Two water molecule (long range) system
We now add a second water molecule shifted by \(3\,\mathrm{Å}\) in each direction from our first water molecule to show that such a system has non negligible long range effects.
atoms_shifted = molecule("H2O", vacuum=10, pbc=True)
atoms_shifted.positions = atoms.positions + 3
atoms_long_range = atoms + atoms_shifted
fig, ax = plt.subplots()
ase.visualize.plot.plot_atoms(atoms_long_range, ax=ax)
cutoff_circle = plt.Circle(
xy=atoms[0].position[1:],
radius=cutoff,
color="gray",
ls="dashed",
fill=False,
)
cutoff_circle_shifted = plt.Circle(
xy=atoms_shifted[0].position[1:],
radius=cutoff,
color="gray",
ls="dashed",
fill=False,
)
ax.add_patch(cutoff_circle)
ax.add_patch(cutoff_circle_shifted)
ax.set_xlabel("Å")
ax.set_ylabel("Å")
fig.show()
As you can see, the cutoff
radii of the two molecules are completely disjoint.
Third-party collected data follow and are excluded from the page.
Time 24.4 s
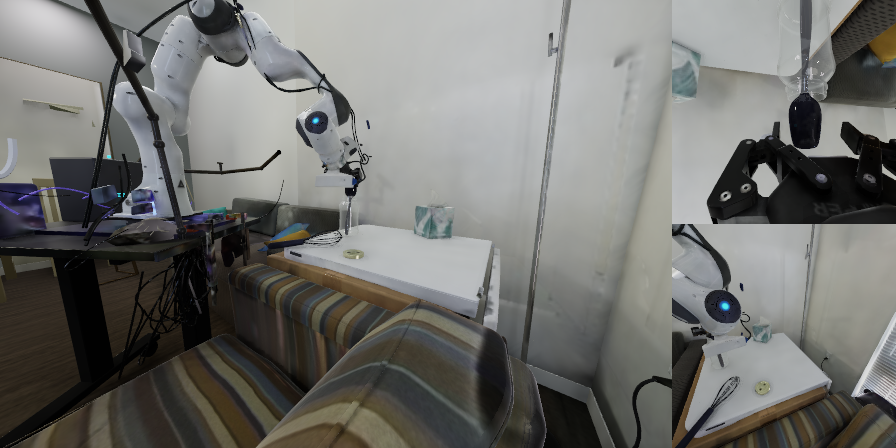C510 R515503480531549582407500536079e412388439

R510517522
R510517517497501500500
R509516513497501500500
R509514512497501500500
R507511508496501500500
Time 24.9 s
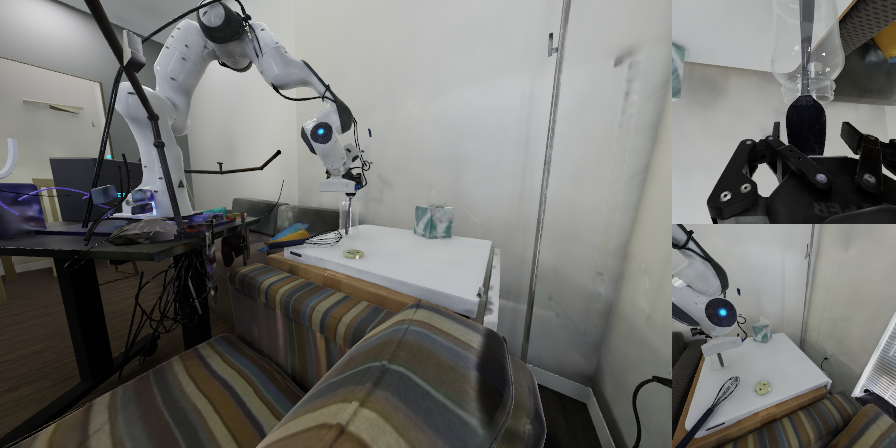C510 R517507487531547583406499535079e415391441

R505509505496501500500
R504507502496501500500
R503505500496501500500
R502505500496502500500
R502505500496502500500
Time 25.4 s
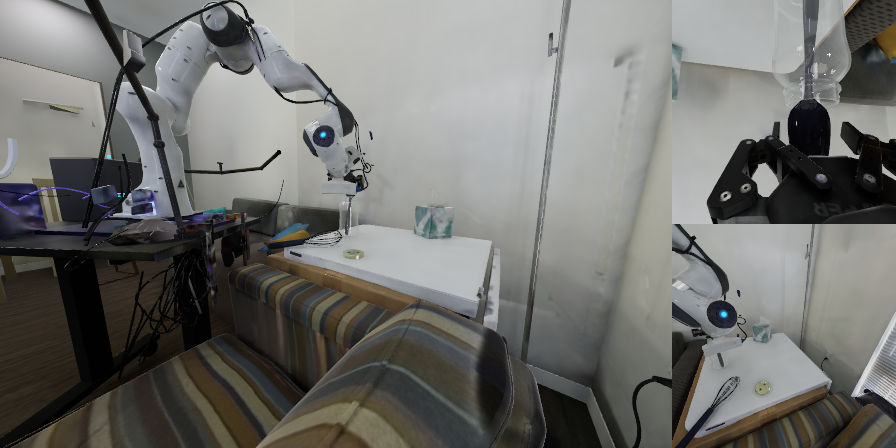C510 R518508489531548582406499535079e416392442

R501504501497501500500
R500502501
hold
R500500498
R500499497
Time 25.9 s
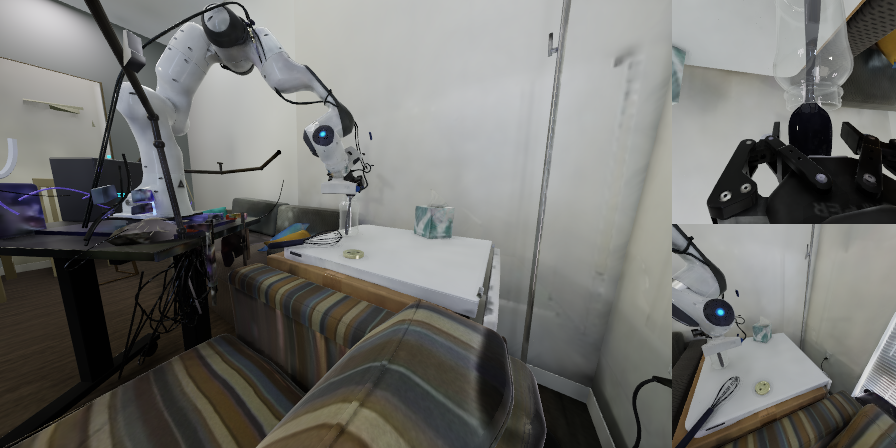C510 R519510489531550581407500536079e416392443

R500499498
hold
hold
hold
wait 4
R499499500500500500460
Therefore, a short-range model will not able to describe the intermolecular
interactions between our two molecules. To verify we now again create a long-range
only descriptor for this system. We use the already defined
real_space_expansion_long_range
and fourier_space_expansion_long_range
real_space_expansion_long_range = real_space_calculator.compute(atoms_long_range)
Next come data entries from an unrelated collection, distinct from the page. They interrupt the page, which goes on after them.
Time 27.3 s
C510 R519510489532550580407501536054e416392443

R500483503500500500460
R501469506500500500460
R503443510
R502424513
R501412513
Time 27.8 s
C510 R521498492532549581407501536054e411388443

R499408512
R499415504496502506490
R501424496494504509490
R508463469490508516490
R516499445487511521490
fourier_space_expansion_long_range = fourier_space_calculator.compute(atoms_long_range)
We now first verify that the contribution from the short-range descriptors is the same as for a single water molecule. Exemplarily, we compare only the first (Hydrogen) block of each tensor.
print("Single water real space spherical expansion")
print(np.round(real_space_expansion[1].values, 3))
print("\nTwo water real space spherical expansion")
print(np.round(real_space_expansion_long_range[1].values, 3))
Single water real space spherical expansion
[[[-0.267 -0.101 -0.06 -0.044 -0.035]
[ 0. 0. 0. 0. 0. ]
[ 0. 0. 0. 0. 0. ]]
[[ 0.267 0.101 0.06 0.044 0.035]
[ 0. 0. 0. 0. 0. ]
[ 0. 0. 0. 0. 0. ]]]
Two water real space spherical expansion
[[[-0.267 -0.101 -0.06 -0.044 -0.035]
[ 0. 0. 0. 0. 0. ]
[ 0. 0. 0. 0. 0. ]]
[[ 0.267 0.101 0.06 0.044 0.035]
[ 0. 0. 0. 0. 0. ]
[ 0. 0. 0. 0. 0. ]]
[[-0.267 -0.101 -0.06 -0.044 -0.035]
[ 0. 0. 0. 0. 0. ]
[ 0. 0. 0. 0. 0. ]]
[[ 0.267 0.101 0.06 0.044 0.035]
[ 0. 0. 0. 0. 0. ]
[ 0. 0. 0. 0. 0. ]]]
Since the values of the block are the same, we can conclude that there is no
information shared between the two molecules and that the short-range descriptor is
not able to distinguish the system with only one or two water molecules. Note that
the different number of samples in real_space_expansion_long_range
reflects
the fact that the second system has more atoms then the first.
As above, we construct a long-range only descriptor and densify the result for plotting the values.
delta_expansion_long_range = (
fourier_space_expansion_long_range - real_space_expansion_long_range
)
fourier_space_expansion_long_range = densify_tensormap(
fourier_space_expansion_long_range
)
delta_expansion_long_range = densify_tensormap(delta_expansion_long_range)
As above, we plot the values of the spherical expansions for the Fourier and the
subtracted (long range only) spherical expansion. First for hydrogen
(center_species=1
)
plot_value_comparison(
fourier_space_expansion_long_range.keys[0],
fourier_space_expansion_long_range,
delta_expansion_long_range,
)
amd second for oxygen (center_species=8
)
plot_value_comparison(
fourier_space_expansion_long_range.keys[1],
fourier_space_expansion_long_range,
delta_expansion_long_range,
)
We clearly see that the values of the subtracted spherical are much larger compared to the system with only a single water molecule, thus confirming the presence of long-range contributions in the descriptor for a system with two water molecules.